The original CXLMemSim path models CXL.mem behavior from the CPU perspective. It accounts for target DRAM latency, CXL fabric latency, bandwidth, topology, ROB effects, and cache-line states when estimating application-visible memory penalty.
The controller implementation is centered on:
CXLController, which owns the topology, endpoints, policies, and latency model.CXLMemExpander, which represents CXL-attached memory capacity with separate read/write bandwidth and latency.- Allocation, migration, paging, and caching policies used by the controller.
- Newick-style topology parsing, for example
(1,(2,3));. - An LRU cache and last-branch-record based accounting path for application memory behavior.
Example topology:
endpoint 1
/
host -- switch -- endpoint 2
\
endpoint 3
The topology can be expressed as:
(1,(2,3));
CXLMemSim adds a server-oriented CXL memory backend. The top-level build always enables SERVER_MODE and builds:
cxlmemsim, a static library with the core simulator.cxlmemsim_server, the Type 3 memory server.cxlmemsim_latency, a latency calculator.test_distributed_shm, a distributed shared-memory test.
The server entry point is src/main_server.cc. It creates a CXL controller, adds a CXL memory expander endpoint, loads the topology, initializes a shared memory pool, and then serves requests from QEMU or test clients.
Supported request classes include:
- cache-line reads and writes,
- shared-memory information queries,
- atomic fetch-and-add,
- atomic compare-and-swap,
- memory fences,
- Label Storage Area reads and writes.
The server supports several communication modes:
| Mode | Purpose |
|---|---|
tcp |
Socket-based QEMU/server communication. |
shm |
Shared-memory ring-buffer communication through /dev/shm. |
pgas-shm |
PGAS-style shared memory protocol used by cxl_backend.h clients. |
distributed |
Multi-node memory server mode with SHM, TCP, RDMA, or hybrid transport. |
The memory pool is managed by SharedMemoryManager. It can use POSIX shared memory or a regular file as a backing store. The shared-memory header records a magic value, format version, total size, data offset, base address, and cache-line count. The default cache-line data area is mapped with mmap() and is reused when the backing object already exists.

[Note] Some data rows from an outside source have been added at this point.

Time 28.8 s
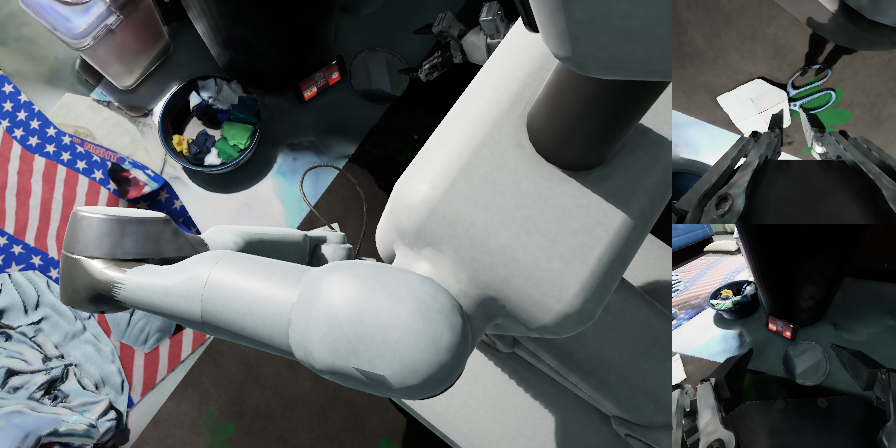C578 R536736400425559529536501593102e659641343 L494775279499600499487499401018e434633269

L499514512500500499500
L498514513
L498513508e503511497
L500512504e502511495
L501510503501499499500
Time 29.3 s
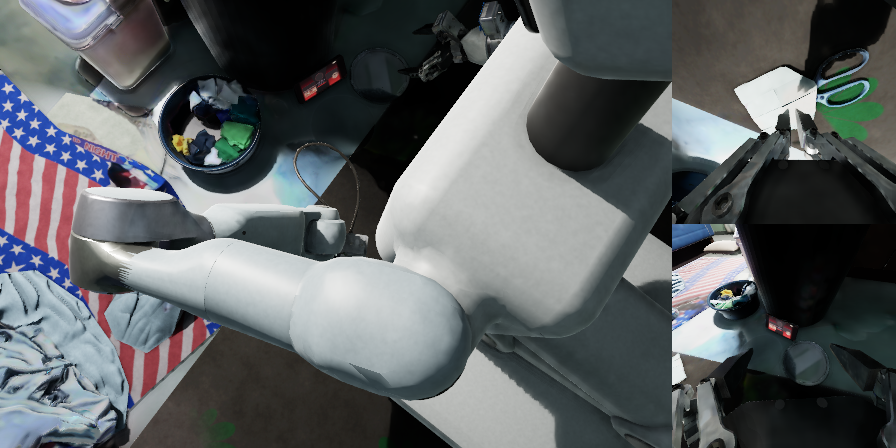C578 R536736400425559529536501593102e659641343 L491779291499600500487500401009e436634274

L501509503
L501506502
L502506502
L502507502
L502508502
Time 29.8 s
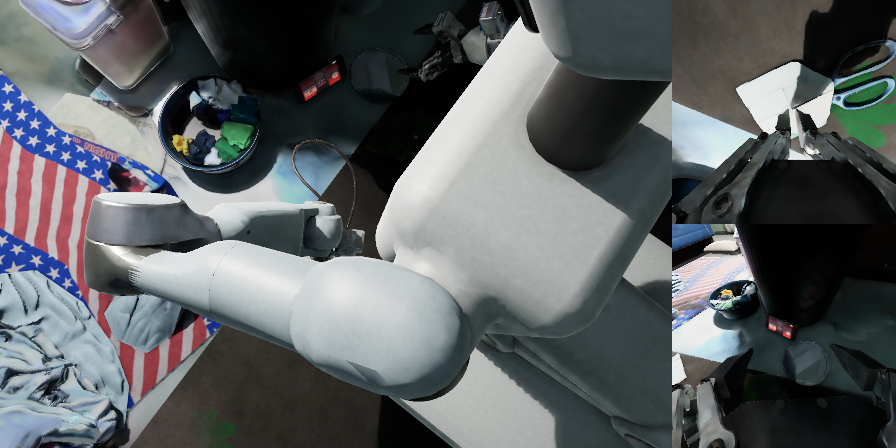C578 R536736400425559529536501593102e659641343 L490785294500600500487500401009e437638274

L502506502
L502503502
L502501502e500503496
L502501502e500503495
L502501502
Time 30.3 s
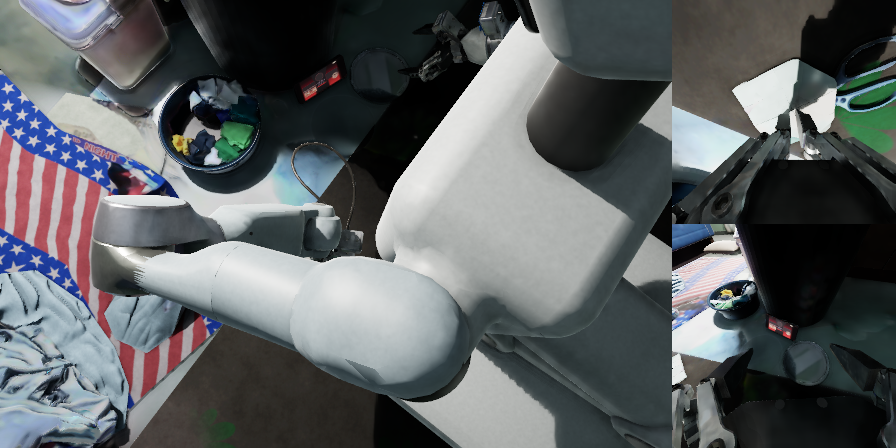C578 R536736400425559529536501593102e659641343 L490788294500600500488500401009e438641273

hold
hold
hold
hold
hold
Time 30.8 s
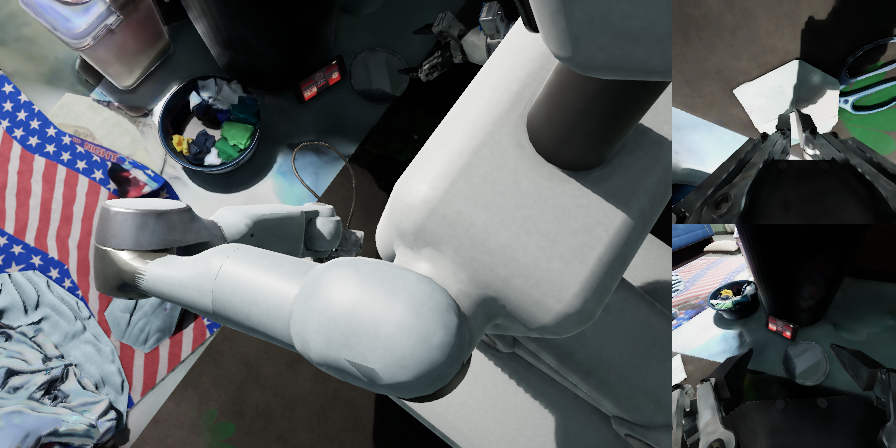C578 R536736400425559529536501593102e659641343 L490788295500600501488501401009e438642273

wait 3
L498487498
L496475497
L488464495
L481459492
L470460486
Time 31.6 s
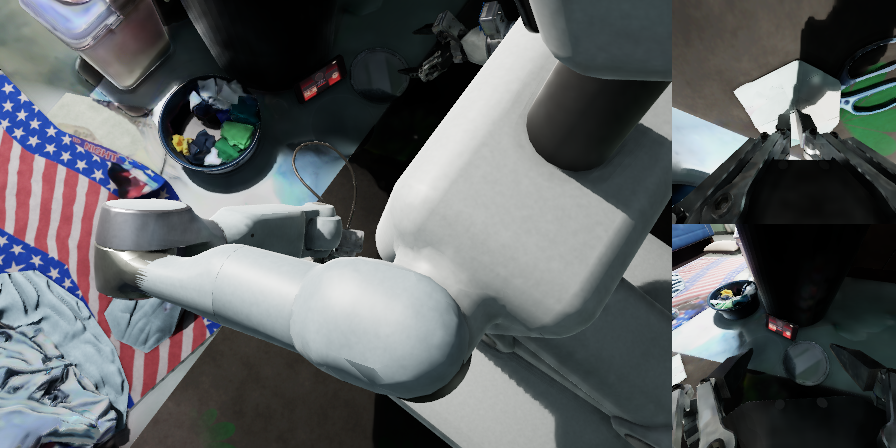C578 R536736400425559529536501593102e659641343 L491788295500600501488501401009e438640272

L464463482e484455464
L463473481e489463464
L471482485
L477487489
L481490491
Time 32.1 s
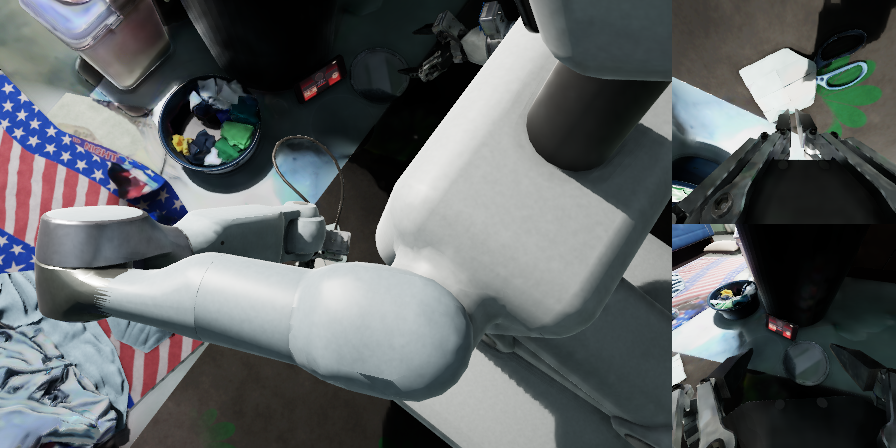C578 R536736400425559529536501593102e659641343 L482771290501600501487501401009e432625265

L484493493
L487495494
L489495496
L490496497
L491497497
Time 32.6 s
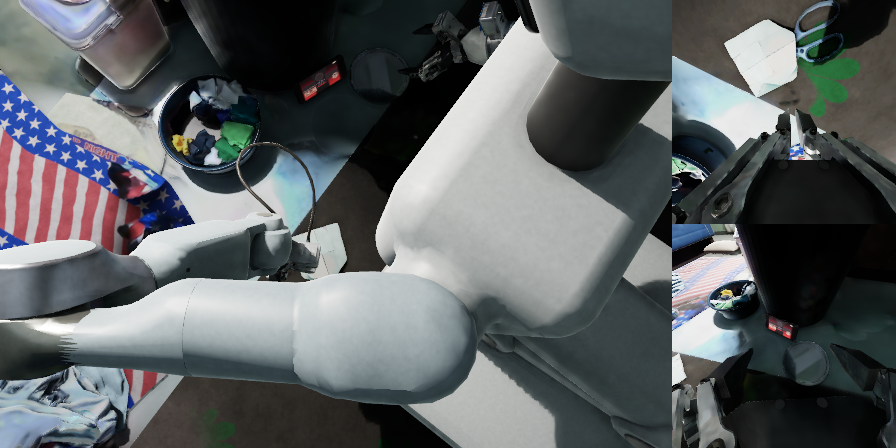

The distributed path is implemented in:
src/distributed_server.cppsrc/coherency_engine.cppsrc/hdm_decoder.cpp- TCP and RDMA communication modules
The HDM decoder supports:
- range-based address decode,
- interleaved address decode,
- hybrid decode that tries explicit ranges before falling back to interleaving.
The coherency engine maintains a directory entry per cache line and models a MOESI-like state machine. Directory entries track:
- cache-line address,
- state,
- owner node,
- owner head,
- sharer set,
- version,
- dirty-data status,
- last access timestamp.
Reads and writes update this directory, calculate coherency-message latency, track remote operations, and account for invalidations, writebacks, ownership transfers, and contention between active heads. Distributed mode can use shared memory, TCP, RDMA, or hybrid transport. TCP and RDMA modes support LogP-style calibration for remote message latency.
The Type 2 GPU path emulates a CXL Type 2 accelerator device that combines:
- a CXL.cache-style coherent request path,
- a CXL.mem-style device-memory aperture,
- MMIO command registers for accelerator operations,
- an optional host GPU backend through CUDA,
- optional VFIO-oriented passthrough helpers.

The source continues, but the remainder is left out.